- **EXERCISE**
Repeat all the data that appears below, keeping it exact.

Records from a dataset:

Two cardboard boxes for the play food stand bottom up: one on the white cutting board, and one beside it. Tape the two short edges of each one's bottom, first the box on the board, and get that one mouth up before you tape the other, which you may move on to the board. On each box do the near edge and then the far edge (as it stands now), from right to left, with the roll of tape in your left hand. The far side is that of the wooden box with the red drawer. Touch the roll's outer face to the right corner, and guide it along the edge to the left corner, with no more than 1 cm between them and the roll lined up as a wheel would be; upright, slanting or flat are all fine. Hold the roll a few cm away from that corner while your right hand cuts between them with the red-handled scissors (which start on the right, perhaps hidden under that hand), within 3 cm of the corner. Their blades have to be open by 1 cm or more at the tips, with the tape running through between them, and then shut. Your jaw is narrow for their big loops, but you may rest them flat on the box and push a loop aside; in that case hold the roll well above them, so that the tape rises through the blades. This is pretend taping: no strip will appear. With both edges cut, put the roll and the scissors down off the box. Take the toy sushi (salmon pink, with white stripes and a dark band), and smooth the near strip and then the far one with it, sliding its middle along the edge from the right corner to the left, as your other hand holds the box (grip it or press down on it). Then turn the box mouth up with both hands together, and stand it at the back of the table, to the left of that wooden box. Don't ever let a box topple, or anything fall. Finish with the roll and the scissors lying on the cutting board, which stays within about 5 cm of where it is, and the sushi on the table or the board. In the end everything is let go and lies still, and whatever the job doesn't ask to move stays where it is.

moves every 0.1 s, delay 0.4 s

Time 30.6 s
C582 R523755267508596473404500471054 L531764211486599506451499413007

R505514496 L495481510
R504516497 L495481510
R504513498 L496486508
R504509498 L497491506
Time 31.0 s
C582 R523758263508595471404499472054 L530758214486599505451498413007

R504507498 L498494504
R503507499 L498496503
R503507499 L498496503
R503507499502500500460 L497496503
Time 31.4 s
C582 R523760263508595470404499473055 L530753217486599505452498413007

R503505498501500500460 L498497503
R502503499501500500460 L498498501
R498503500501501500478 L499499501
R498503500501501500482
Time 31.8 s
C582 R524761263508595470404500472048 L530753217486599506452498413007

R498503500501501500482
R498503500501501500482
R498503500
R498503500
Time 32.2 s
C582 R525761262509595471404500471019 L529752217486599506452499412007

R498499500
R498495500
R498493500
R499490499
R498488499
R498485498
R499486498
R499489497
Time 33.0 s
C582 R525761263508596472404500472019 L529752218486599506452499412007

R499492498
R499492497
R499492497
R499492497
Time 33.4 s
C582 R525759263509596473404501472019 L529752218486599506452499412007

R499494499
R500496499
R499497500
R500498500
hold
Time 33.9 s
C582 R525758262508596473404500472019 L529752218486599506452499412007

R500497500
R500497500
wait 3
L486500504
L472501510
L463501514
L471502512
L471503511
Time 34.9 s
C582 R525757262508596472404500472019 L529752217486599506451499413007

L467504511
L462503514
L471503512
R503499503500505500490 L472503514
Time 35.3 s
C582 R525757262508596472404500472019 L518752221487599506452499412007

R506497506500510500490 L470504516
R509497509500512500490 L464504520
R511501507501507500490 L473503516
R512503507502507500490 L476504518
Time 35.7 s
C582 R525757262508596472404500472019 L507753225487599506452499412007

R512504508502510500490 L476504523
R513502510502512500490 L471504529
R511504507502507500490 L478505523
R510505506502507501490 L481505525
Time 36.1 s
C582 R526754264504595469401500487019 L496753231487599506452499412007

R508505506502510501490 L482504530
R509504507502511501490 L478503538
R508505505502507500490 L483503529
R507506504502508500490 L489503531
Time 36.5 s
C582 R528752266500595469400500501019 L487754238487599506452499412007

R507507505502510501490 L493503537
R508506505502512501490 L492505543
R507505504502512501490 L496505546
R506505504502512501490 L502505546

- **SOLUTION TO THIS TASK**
Two cardboard boxes for the play food stand bottom up: one on the white cutting board, and one beside it. Tape the two short edges of each one's bottom, first the box on the board, and get that one mouth up before you tape the other, which you may move on to the board. On each box do the near edge and then the far edge (as it stands now), from right to left, with the roll of tape in your left hand. The far side is that of the wooden box with the red drawer. Touch the roll's outer face to the right corner, and guide it along the edge to the left corner, with no more than 1 cm between them and the roll lined up as a wheel would be; upright, slanting or flat are all fine. Hold the roll a few cm away from that corner while your right hand cuts between them with the red-handled scissors (which start on the right, perhaps hidden under that hand), within 3 cm of the corner. Their blades have to be open by 1 cm or more at the tips, with the tape running through between them, and then shut. Your jaw is narrow for their big loops, but you may rest them flat on the box and push a loop aside; in that case hold the roll well above them, so that the tape rises through the blades. This is pretend taping: no strip will appear. With both edges cut, put the roll and the scissors down off the box. Take the toy sushi (salmon pink, with white stripes and a dark band), and smooth the near strip and then the far one with it, sliding its middle along the edge from the right corner to the left, as your other hand holds the box (grip it or press down on it). Then turn the box mouth up with both hands together, and stand it at the back of the table, to the left of that wooden box. Don't ever let a box topple, or anything fall. Finish with the roll and the scissors lying on the cutting board, which stays within about 5 cm of where it is, and the sushi on the table or the board. In the end everything is let go and lies still, and whatever the job doesn't ask to move stays where it is.

moves every 0.1 s, delay 0.4 s

Time 30.6 s
C582 R523755267508596473404500471054 L531764211486599506451499413007

R505514496 L495481510
R504516497 L495481510
R504513498 L496486508
R504509498 L497491506
Time 31.0 s
C582 R523758263508595471404499472054 L530758214486599505451498413007

R504507498 L498494504
R503507499 L498496503
R503507499 L498496503
R503507499502500500460 L497496503
Time 31.4 s
C582 R523760263508595470404499473055 L530753217486599505452498413007

R503505498501500500460 L498497503
R502503499501500500460 L498498501
R498503500501501500478 L499499501
R498503500501501500482
Time 31.8 s
C582 R524761263508595470404500472048 L530753217486599506452498413007

R498503500501501500482
R498503500501501500482
R498503500
R498503500
Time 32.2 s
C582 R525761262509595471404500471019 L529752217486599506452499412007

R498499500
R498495500
R498493500
R499490499
R498488499
R498485498
R499486498
R499489497
Time 33.0 s
C582 R525761263508596472404500472019 L529752218486599506452499412007

R499492498
R499492497
R499492497
R499492497
Time 33.4 s
C582 R525759263509596473404501472019 L529752218486599506452499412007

R499494499
R500496499
R499497500
R500498500
hold
Time 33.9 s
C582 R525758262508596473404500472019 L529752218486599506452499412007

R500497500
R500497500
wait 3
L486500504
L472501510
L463501514
L471502512
L471503511
Time 34.9 s
C582 R525757262508596472404500472019 L529752217486599506451499413007

L467504511
L462503514
L471503512
R503499503500505500490 L472503514
Time 35.3 s
C582 R525757262508596472404500472019 L518752221487599506452499412007

R506497506500510500490 L470504516
R509497509500512500490 L464504520
R511501507501507500490 L473503516
R512503507502507500490 L476504518
Time 35.7 s
C582 R525757262508596472404500472019 L507753225487599506452499412007

R512504508502510500490 L476504523
R513502510502512500490 L471504529
R511504507502507500490 L478505523
R510505506502507501490 L481505525
Time 36.1 s
C582 R526754264504595469401500487019 L496753231487599506452499412007

R508505506502510501490 L482504530
R509504507502511501490 L478503538
R508505505502507500490 L483503529
R507506504502508500490 L489503531
Time 36.5 s
C582 R528752266500595469400500501019 L487754238487599506452499412007

R507507505502510501490 L493503537
R508506505502512501490 L492505543
R507505504502512501490 L496505546
R506505504502512501490 L502505546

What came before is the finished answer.